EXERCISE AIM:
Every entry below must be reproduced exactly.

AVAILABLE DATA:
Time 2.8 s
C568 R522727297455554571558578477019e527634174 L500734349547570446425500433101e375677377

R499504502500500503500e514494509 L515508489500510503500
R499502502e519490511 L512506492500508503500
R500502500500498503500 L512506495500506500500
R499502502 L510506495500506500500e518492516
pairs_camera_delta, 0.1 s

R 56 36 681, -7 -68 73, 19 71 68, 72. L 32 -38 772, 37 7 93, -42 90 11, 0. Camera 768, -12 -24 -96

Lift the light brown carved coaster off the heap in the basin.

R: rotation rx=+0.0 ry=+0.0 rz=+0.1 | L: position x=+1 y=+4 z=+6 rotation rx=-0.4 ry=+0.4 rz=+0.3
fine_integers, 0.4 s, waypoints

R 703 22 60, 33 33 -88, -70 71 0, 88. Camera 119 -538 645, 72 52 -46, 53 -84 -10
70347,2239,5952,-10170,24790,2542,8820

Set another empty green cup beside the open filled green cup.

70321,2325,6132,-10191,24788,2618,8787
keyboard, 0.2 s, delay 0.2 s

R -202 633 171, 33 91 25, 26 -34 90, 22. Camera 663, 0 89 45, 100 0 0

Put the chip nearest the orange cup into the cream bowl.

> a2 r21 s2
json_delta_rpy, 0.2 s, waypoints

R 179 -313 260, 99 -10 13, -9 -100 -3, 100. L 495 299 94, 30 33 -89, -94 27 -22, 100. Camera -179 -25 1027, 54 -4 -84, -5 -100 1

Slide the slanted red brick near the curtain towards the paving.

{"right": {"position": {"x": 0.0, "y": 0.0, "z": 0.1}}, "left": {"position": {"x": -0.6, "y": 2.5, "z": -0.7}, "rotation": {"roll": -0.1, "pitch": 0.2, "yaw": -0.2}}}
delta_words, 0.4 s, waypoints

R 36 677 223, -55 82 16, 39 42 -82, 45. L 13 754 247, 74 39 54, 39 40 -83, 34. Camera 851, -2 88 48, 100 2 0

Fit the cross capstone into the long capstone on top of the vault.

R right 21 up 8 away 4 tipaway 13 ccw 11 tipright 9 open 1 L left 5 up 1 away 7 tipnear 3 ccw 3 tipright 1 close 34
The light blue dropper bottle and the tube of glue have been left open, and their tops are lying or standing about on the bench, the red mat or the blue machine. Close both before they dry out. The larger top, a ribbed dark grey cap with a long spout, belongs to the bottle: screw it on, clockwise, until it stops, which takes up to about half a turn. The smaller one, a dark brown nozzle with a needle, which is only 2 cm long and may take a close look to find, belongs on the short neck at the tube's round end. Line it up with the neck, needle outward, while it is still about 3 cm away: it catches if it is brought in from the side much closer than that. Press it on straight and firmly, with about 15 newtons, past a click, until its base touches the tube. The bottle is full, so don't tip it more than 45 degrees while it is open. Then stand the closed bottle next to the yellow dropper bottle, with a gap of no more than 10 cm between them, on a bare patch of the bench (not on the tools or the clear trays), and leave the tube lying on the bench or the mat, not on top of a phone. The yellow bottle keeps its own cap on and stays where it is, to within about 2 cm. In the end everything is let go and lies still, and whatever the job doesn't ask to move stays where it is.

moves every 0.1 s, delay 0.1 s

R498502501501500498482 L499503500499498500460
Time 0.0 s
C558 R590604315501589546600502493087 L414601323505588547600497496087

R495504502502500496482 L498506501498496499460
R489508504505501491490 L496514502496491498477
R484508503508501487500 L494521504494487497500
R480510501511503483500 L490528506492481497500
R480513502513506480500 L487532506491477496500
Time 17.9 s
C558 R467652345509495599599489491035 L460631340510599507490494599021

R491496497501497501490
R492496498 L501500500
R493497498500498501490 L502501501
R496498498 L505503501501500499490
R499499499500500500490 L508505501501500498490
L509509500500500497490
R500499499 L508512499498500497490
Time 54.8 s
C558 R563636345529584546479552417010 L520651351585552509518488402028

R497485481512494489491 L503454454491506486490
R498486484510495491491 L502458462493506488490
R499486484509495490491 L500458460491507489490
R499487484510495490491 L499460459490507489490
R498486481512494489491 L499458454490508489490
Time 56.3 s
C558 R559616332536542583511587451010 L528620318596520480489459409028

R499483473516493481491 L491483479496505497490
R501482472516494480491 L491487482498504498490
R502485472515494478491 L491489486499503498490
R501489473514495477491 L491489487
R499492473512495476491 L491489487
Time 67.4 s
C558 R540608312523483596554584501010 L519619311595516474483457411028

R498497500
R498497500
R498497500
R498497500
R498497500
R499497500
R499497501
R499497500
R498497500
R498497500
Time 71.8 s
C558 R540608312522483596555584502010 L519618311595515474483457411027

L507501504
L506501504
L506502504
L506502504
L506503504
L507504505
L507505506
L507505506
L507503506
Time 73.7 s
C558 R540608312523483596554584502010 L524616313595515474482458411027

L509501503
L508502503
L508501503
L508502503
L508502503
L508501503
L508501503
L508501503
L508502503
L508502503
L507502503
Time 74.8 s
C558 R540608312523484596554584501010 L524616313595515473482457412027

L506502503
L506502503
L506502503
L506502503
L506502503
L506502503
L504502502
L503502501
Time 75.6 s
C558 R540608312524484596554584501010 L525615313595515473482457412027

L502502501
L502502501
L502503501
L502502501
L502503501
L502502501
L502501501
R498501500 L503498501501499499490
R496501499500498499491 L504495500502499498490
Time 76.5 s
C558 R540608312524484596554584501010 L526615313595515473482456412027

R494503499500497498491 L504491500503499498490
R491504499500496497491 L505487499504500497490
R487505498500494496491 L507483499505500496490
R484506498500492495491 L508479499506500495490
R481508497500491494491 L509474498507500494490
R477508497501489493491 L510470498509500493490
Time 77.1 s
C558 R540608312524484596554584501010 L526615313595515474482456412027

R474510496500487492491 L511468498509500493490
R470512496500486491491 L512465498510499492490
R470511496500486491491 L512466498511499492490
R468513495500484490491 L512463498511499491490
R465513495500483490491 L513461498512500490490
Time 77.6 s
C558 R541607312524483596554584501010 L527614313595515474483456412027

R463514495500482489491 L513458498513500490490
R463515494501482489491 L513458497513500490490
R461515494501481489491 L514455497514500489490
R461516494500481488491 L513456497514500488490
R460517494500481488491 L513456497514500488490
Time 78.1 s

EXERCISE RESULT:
Time 2.8 s
C568 R522727297455554571558578477019e527634174 L500734349547570446425500433101e375677377

R499504502500500503500e514494509 L515508489500510503500
R499502502e519490511 L512506492500508503500
R500502500500498503500 L512506495500506500500
R499502502 L510506495500506500500e518492516
pairs_camera_delta, 0.1 s

R 56 36 681, -7 -68 73, 19 71 68, 72. L 32 -38 772, 37 7 93, -42 90 11, 0. Camera 768, -12 -24 -96

Lift the light brown carved coaster off the heap in the basin.

R: rotation rx=+0.0 ry=+0.0 rz=+0.1 | L: position x=+1 y=+4 z=+6 rotation rx=-0.4 ry=+0.4 rz=+0.3
fine_integers, 0.4 s, waypoints

R 703 22 60, 33 33 -88, -70 71 0, 88. Camera 119 -538 645, 72 52 -46, 53 -84 -10
70347,2239,5952,-10170,24790,2542,8820

Set another empty green cup beside the open filled green cup.

70321,2325,6132,-10191,24788,2618,8787
keyboard, 0.2 s, delay 0.2 s

R -202 633 171, 33 91 25, 26 -34 90, 22. Camera 663, 0 89 45, 100 0 0

Put the chip nearest the orange cup into the cream bowl.

> a2 r21 s2
json_delta_rpy, 0.2 s, waypoints

R 179 -313 260, 99 -10 13, -9 -100 -3, 100. L 495 299 94, 30 33 -89, -94 27 -22, 100. Camera -179 -25 1027, 54 -4 -84, -5 -100 1

Slide the slanted red brick near the curtain towards the paving.

{"right": {"position": {"x": 0.0, "y": 0.0, "z": 0.1}}, "left": {"position": {"x": -0.6, "y": 2.5, "z": -0.7}, "rotation": {"roll": -0.1, "pitch": 0.2, "yaw": -0.2}}}
delta_words, 0.4 s, waypoints

R 36 677 223, -55 82 16, 39 42 -82, 45. L 13 754 247, 74 39 54, 39 40 -83, 34. Camera 851, -2 88 48, 100 2 0

Fit the cross capstone into the long capstone on top of the vault.

R right 21 up 8 away 4 tipaway 13 ccw 11 tipright 9 open 1 L left 5 up 1 away 7 tipnear 3 ccw 3 tipright 1 close 34
The light blue dropper bottle and the tube of glue have been left open, and their tops are lying or standing about on the bench, the red mat or the blue machine. Close both before they dry out. The larger top, a ribbed dark grey cap with a long spout, belongs to the bottle: screw it on, clockwise, until it stops, which takes up to about half a turn. The smaller one, a dark brown nozzle with a needle, which is only 2 cm long and may take a close look to find, belongs on the short neck at the tube's round end. Line it up with the neck, needle outward, while it is still about 3 cm away: it catches if it is brought in from the side much closer than that. Press it on straight and firmly, with about 15 newtons, past a click, until its base touches the tube. The bottle is full, so don't tip it more than 45 degrees while it is open. Then stand the closed bottle next to the yellow dropper bottle, with a gap of no more than 10 cm between them, on a bare patch of the bench (not on the tools or the clear trays), and leave the tube lying on the bench or the mat, not on top of a phone. The yellow bottle keeps its own cap on and stays where it is, to within about 2 cm. In the end everything is let go and lies still, and whatever the job doesn't ask to move stays where it is.

moves every 0.1 s, delay 0.1 s

R498502501501500498482 L499503500499498500460
Time 0.0 s
C558 R590604315501589546600502493087 L414601323505588547600497496087

R495504502502500496482 L498506501498496499460
R489508504505501491490 L496514502496491498477
R484508503508501487500 L494521504494487497500
R480510501511503483500 L490528506492481497500
R480513502513506480500 L487532506491477496500
Time 17.9 s
C558 R467652345509495599599489491035 L460631340510599507490494599021

R491496497501497501490
R492496498 L501500500
R493497498500498501490 L502501501
R496498498 L505503501501500499490
R499499499500500500490 L508505501501500498490
L509509500500500497490
R500499499 L508512499498500497490
Time 54.8 s
C558 R563636345529584546479552417010 L520651351585552509518488402028

R497485481512494489491 L503454454491506486490
R498486484510495491491 L502458462493506488490
R499486484509495490491 L500458460491507489490
R499487484510495490491 L499460459490507489490
R498486481512494489491 L499458454490508489490
Time 56.3 s
C558 R559616332536542583511587451010 L528620318596520480489459409028

R499483473516493481491 L491483479496505497490
R501482472516494480491 L491487482498504498490
R502485472515494478491 L491489486499503498490
R501489473514495477491 L491489487
R499492473512495476491 L491489487
Time 67.4 s
C558 R540608312523483596554584501010 L519619311595516474483457411028

R498497500
R498497500
R498497500
R498497500
R498497500
R499497500
R499497501
R499497500
R498497500
R498497500
Time 71.8 s
C558 R540608312522483596555584502010 L519618311595515474483457411027

L507501504
L506501504
L506502504
L506502504
L506503504
L507504505
L507505506
L507505506
L507503506
Time 73.7 s
C558 R540608312523483596554584502010 L524616313595515474482458411027

L509501503
L508502503
L508501503
L508502503
L508502503
L508501503
L508501503
L508501503
L508502503
L508502503
L507502503
Time 74.8 s
C558 R540608312523484596554584501010 L524616313595515473482457412027

L506502503
L506502503
L506502503
L506502503
L506502503
L506502503
L504502502
L503502501
Time 75.6 s
C558 R540608312524484596554584501010 L525615313595515473482457412027

L502502501
L502502501
L502503501
L502502501
L502503501
L502502501
L502501501
R498501500 L503498501501499499490
R496501499500498499491 L504495500502499498490
Time 76.5 s
C558 R540608312524484596554584501010 L526615313595515473482456412027

R494503499500497498491 L504491500503499498490
R491504499500496497491 L505487499504500497490
R487505498500494496491 L507483499505500496490
R484506498500492495491 L508479499506500495490
R481508497500491494491 L509474498507500494490
R477508497501489493491 L510470498509500493490
Time 77.1 s
C558 R540608312524484596554584501010 L526615313595515474482456412027

R474510496500487492491 L511468498509500493490
R470512496500486491491 L512465498510499492490
R470511496500486491491 L512466498511499492490
R468513495500484490491 L512463498511499491490
R465513495500483490491 L513461498512500490490
Time 77.6 s
C558 R541607312524483596554584501010 L527614313595515474483456412027

R463514495500482489491 L513458498513500490490
R463515494501482489491 L513458497513500490490
R461515494501481489491 L514455497514500489490
R461516494500481488491 L513456497514500488490
R460517494500481488491 L513456497514500488490
Time 78.1 s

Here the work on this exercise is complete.